Health literacy: developing accessible digital interventions Seminar
- Time:
- 15:00 - 16:00
- Date:
- 13 June 2016
- Venue:
- Building 44 (Shackleton), Room 1057 L/T B
For more information regarding this seminar, please telephone Sue McNally on 02380 595150 or email S.McNally@soton.ac.uk .
Event details
The past 25 years has seen extraordinary growth in interest in health literacy, but there are important unanswered questions around issues such as defining and measuring health literacy and how best to develop interventions to improve health literacy outcomes. As part of an EU funded project we carried out a study to investigate how best to design digital interventions to improve health literacy outcomes in people with high and low levels of health literacy. A key aim was to evaluate the impact of interactivity and audio-visual features on engagement with the intervention. We therefore developed an interactive web-based intervention and compared it to a plain text version of the intervention in a study of 1041 people from 5 different countries. This seminar will consider and discuss some of the core concepts and issues around health literacy, and discuss key findings from our research.
Speaker information
Professor Don Nutbeam , University of Sydney. I returned to Sydney in February 2016 following a six-year term of office in as Vice-Chancellor of the University of Southampton, UK. I now share my time as a Professor of Public Health at the University of Sydney, and a Senior Advisor at the Sax Institute, an independent, not for profit organization dedicated to knowledge transfer for better public policy. My career has spanned positions in universities, government, health services and an independent health research institute. This includes a series of University leadership roles in Australia and the UK, and a period as a senior public servant, Head of Public Health in the UK Department of Health during the Blair government (2000-3). In this latter role I was responsible for managing a large Division of the Department, leading policy development across government on a range of complex and large-scale public health challenges.
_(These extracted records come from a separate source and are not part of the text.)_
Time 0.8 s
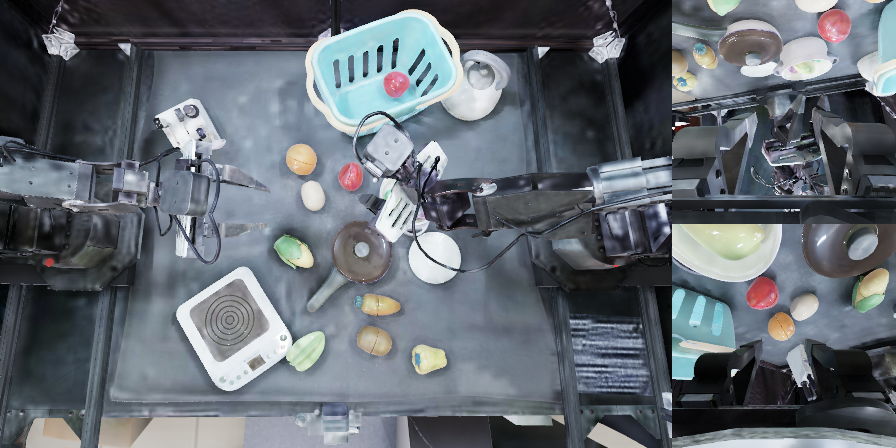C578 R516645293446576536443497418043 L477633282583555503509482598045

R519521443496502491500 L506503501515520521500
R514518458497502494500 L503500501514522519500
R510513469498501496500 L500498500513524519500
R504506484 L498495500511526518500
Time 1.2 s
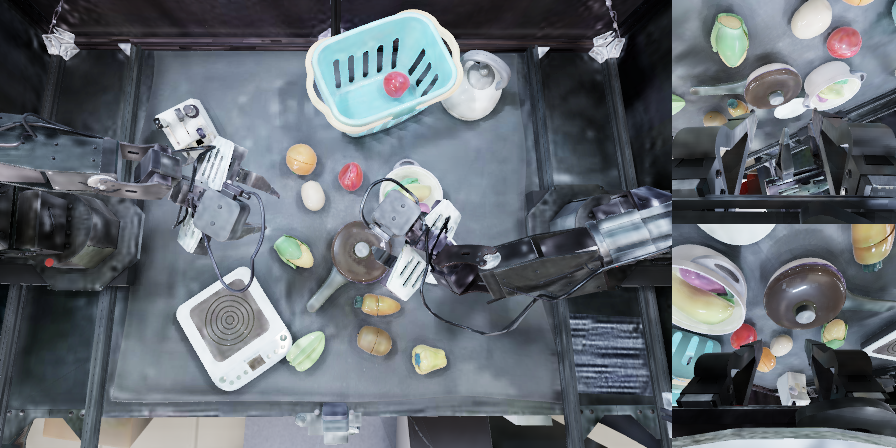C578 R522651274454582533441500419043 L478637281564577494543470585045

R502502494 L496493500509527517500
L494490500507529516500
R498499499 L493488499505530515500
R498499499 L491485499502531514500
Professor Lucy Yardley ,Lucy Yardley is Professor of Health Psychology at the University of Southampton and Director of the Centre for Applications of Health Psychology (CAHP). Currently her main research focus is on using the internet to support self-management of health. She pioneered the development of the unique ‘LifeGuide’ open source software for developing web-based intervention (www.lifeguideonline.org), and led the ‘UBhave’ programme to develop software for creating interventions for mobile phones (the ‘LifeGuide Toolbox’). Her current programme of research addresses key questions such as how to maximise engagement with digital interventions and how best to integrate digital support for self-management of health with existing health promotion and healthcare services. These questions are being addressed by the development and evaluation of numerous web-based healthcare interventions funded by over £30 million from the UK research councils, NIHR, medical charities and EC; these include interventions to support weight management, physical activity, reduction of infection transmission and antibiotic over-use, and self-management of numerous long-term health conditions (including cancer, hypertension, diabetes, back pain and dizziness). She has developed and applied the ‘person-based’ approach to using mixed methods for intervention development, resulting in very effective interventions published in the Lancet, BMJ and Annals of Internal Medicine. She has a longstanding interest in empowering people in the community to take control over their illness and treatment and is a core member of the NICE (National Institute for Clinical Excellence) public health committee A.